What Waste Code
HP8

HP8: Corrosive

Waste which on application can cause skin corrosion.

What this usually means in practice

HP8 is the skin-corrosion category and sits above ordinary irritation. It is relevant where the waste can destroy skin tissue, often because of strong acids, strong alkalis or heavily contaminated cleaning and treatment residues.

Definition

Exact definition wording taken from WM3 Appendix C / Annex III for this hazardous property.

waste which on application can cause skin corrosion

What to check when assessing this property

Use the official definition, composition data and waste-process knowledge together. These points are meant to help frame the assessment, not replace WM3.
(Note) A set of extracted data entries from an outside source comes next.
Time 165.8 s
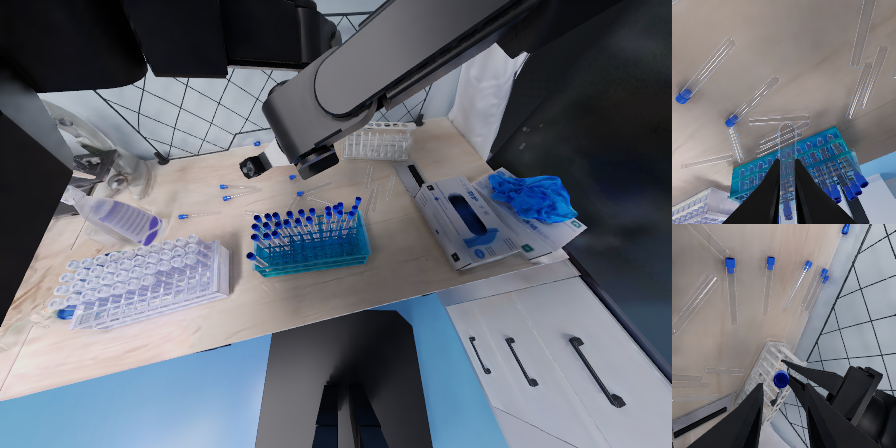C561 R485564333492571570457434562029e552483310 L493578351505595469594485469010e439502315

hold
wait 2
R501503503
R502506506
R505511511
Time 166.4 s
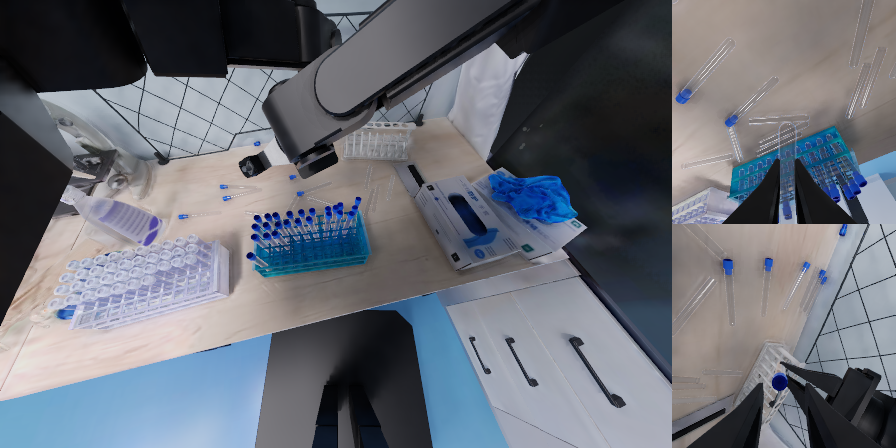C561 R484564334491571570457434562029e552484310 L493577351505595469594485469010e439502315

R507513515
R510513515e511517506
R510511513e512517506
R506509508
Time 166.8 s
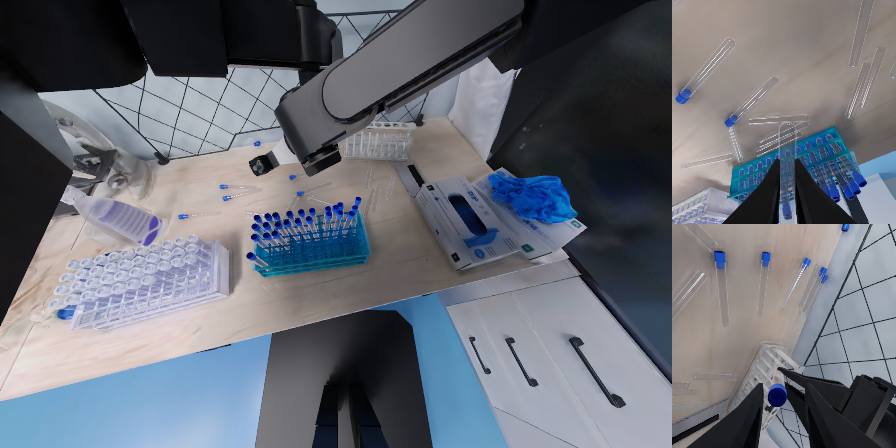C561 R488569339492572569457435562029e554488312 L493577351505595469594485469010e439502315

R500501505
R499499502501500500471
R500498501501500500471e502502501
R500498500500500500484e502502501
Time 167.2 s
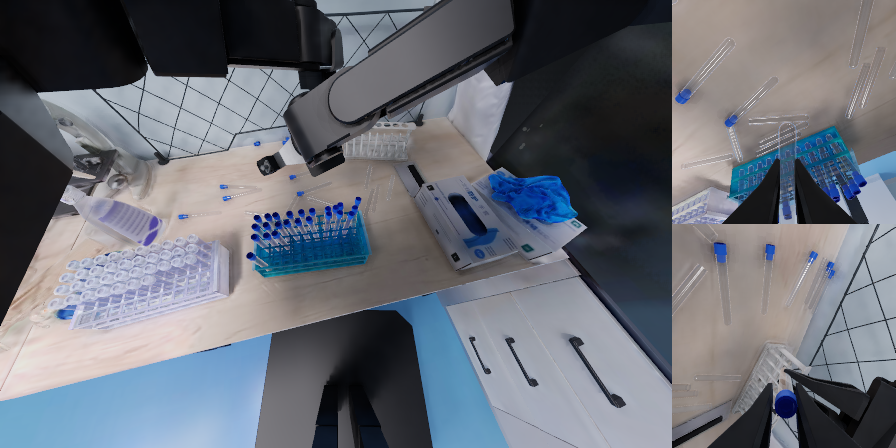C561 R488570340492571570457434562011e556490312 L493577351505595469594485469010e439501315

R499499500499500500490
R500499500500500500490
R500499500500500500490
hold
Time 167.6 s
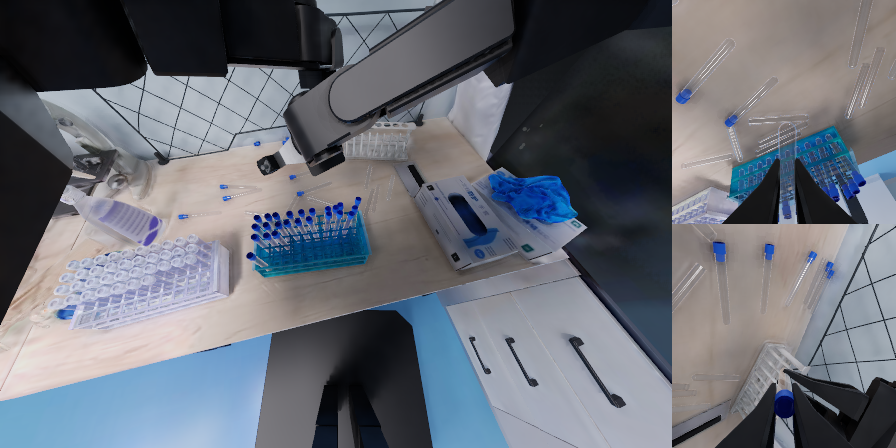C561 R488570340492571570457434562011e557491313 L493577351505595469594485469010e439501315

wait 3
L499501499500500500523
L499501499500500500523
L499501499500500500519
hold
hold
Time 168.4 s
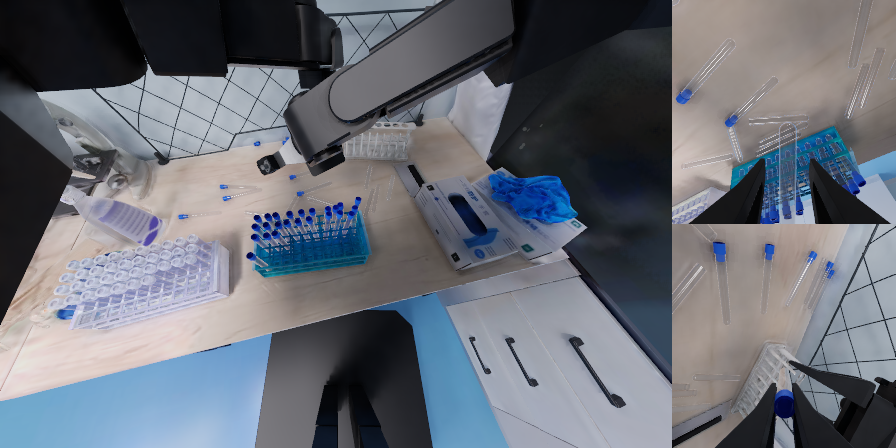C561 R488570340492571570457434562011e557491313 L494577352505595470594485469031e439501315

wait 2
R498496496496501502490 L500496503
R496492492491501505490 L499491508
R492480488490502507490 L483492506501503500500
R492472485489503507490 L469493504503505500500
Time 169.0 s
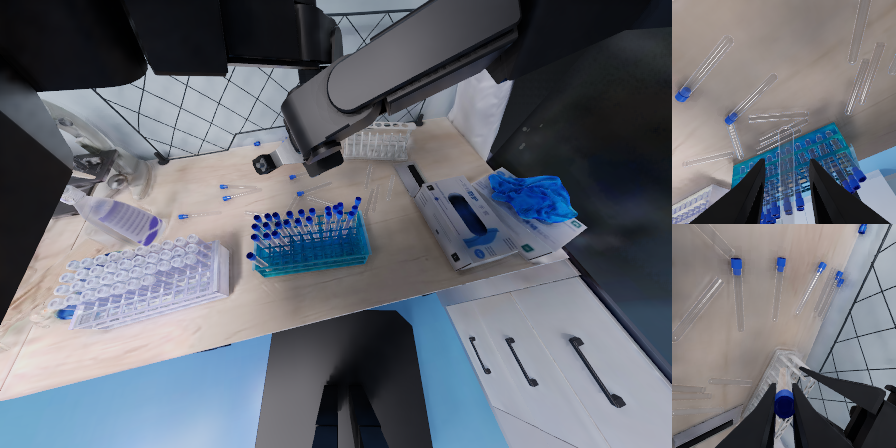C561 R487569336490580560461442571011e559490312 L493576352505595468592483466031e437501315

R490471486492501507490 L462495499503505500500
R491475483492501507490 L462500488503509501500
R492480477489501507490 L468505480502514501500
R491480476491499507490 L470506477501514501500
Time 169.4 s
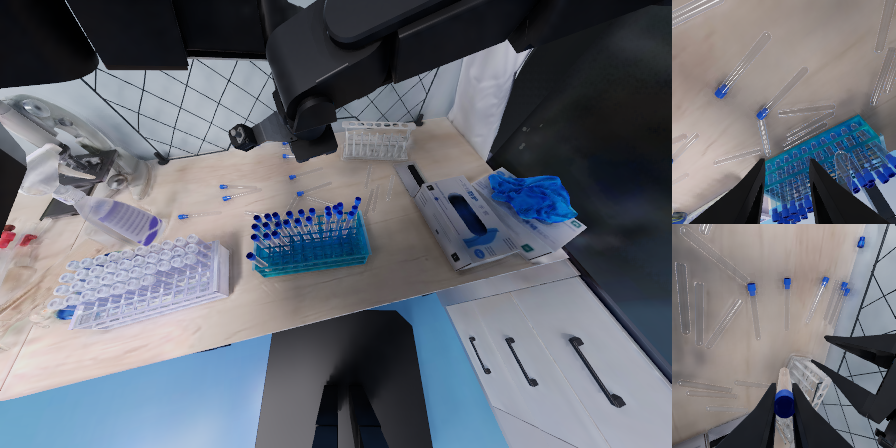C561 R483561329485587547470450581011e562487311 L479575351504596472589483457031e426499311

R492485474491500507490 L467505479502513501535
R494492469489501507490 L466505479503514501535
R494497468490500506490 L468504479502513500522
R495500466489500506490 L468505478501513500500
  • Check summed H314 concentrations first, then review pH and reserve alkalinity or acidity where composition is incomplete.
  • Remember that strongly acidic or alkaline wastes may still need HP8 even when full composition data is unavailable.
  • Consider free liquids, slurries and concentrated wash liquors carefully because contact severity matters.

Supporting points

Additional points shown where the official definition or WM3 guidance breaks the hazard into categories or clarifications.

  • H314 Skin Corr. 1A, 1B or 1C triggers HP8 when the sum of those substances reaches 5% or more.
  • If some components are unknown, WM3 says waste with a pH of 2 or less, or 11.5 or more, should be treated as HP8 unless acid or alkali reserve testing and in vitro testing show otherwise.

How to use this page

Hazardous properties explain why a waste may be hazardous. They sit alongside EWC classification and they do not replace formal WM3 assessment or site acceptance checks.

1. Start with the waste

Identify the likely EWC entry, the process that produced the waste and whether it is part of a mirror-entry assessment.

2. Check the hazard evidence

Use composition data, SDSs, testing, pH, flash point and process knowledge as relevant to the property in question.

3. Confirm the final outcome

Confirm the conclusion against WM3 and any permit-specific or site-specific acceptance requirements before relying on it.

Wording is based on Annex III of the consolidated Waste Framework Directive  opens in a new tab and should be used alongside Waste classification technical guidance (WM3, 3rd edition, 2021) — GOV.UK  opens in a new tab.